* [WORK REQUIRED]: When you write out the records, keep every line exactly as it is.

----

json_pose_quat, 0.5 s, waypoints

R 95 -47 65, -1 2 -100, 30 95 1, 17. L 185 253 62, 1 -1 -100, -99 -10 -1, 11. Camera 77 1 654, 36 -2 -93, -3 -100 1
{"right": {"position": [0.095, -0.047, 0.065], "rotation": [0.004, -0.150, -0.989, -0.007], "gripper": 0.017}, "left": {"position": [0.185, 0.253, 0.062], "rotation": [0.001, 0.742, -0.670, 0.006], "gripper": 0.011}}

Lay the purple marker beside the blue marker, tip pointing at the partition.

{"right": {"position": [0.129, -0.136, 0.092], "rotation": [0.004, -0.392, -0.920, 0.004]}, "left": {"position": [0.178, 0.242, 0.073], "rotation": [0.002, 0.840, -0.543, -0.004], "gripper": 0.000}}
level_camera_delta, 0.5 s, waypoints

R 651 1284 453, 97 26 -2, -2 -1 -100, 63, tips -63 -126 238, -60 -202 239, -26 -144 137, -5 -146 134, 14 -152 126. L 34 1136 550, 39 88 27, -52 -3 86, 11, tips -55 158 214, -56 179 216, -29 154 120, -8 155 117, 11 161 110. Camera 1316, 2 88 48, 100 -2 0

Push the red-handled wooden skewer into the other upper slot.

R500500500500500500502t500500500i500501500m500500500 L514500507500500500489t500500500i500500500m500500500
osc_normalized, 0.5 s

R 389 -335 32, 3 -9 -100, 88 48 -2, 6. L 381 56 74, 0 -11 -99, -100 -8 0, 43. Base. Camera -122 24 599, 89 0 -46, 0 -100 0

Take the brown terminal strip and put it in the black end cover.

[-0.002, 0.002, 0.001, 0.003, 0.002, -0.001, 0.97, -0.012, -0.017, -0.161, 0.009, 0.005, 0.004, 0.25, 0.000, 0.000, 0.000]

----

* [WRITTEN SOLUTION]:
json_pose_quat, 0.5 s, waypoints

R 95 -47 65, -1 2 -100, 30 95 1, 17. L 185 253 62, 1 -1 -100, -99 -10 -1, 11. Camera 77 1 654, 36 -2 -93, -3 -100 1
{"right": {"position": [0.095, -0.047, 0.065], "rotation": [0.004, -0.150, -0.989, -0.007], "gripper": 0.017}, "left": {"position": [0.185, 0.253, 0.062], "rotation": [0.001, 0.742, -0.670, 0.006], "gripper": 0.011}}

Lay the purple marker beside the blue marker, tip pointing at the partition.

{"right": {"position": [0.129, -0.136, 0.092], "rotation": [0.004, -0.392, -0.920, 0.004]}, "left": {"position": [0.178, 0.242, 0.073], "rotation": [0.002, 0.840, -0.543, -0.004], "gripper": 0.000}}
level_camera_delta, 0.5 s, waypoints

R 651 1284 453, 97 26 -2, -2 -1 -100, 63, tips -63 -126 238, -60 -202 239, -26 -144 137, -5 -146 134, 14 -152 126. L 34 1136 550, 39 88 27, -52 -3 86, 11, tips -55 158 214, -56 179 216, -29 154 120, -8 155 117, 11 161 110. Camera 1316, 2 88 48, 100 -2 0

Push the red-handled wooden skewer into the other upper slot.

R500500500500500500502t500500500i500501500m500500500 L514500507500500500489t500500500i500500500m500500500
osc_normalized, 0.5 s

R 389 -335 32, 3 -9 -100, 88 48 -2, 6. L 381 56 74, 0 -11 -99, -100 -8 0, 43. Base. Camera -122 24 599, 89 0 -46, 0 -100 0

Take the brown terminal strip and put it in the black end cover.

[-0.002, 0.002, 0.001, 0.003, 0.002, -0.001, 0.97, -0.012, -0.017, -0.161, 0.009, 0.005, 0.004, 0.25, 0.000, 0.000, 0.000]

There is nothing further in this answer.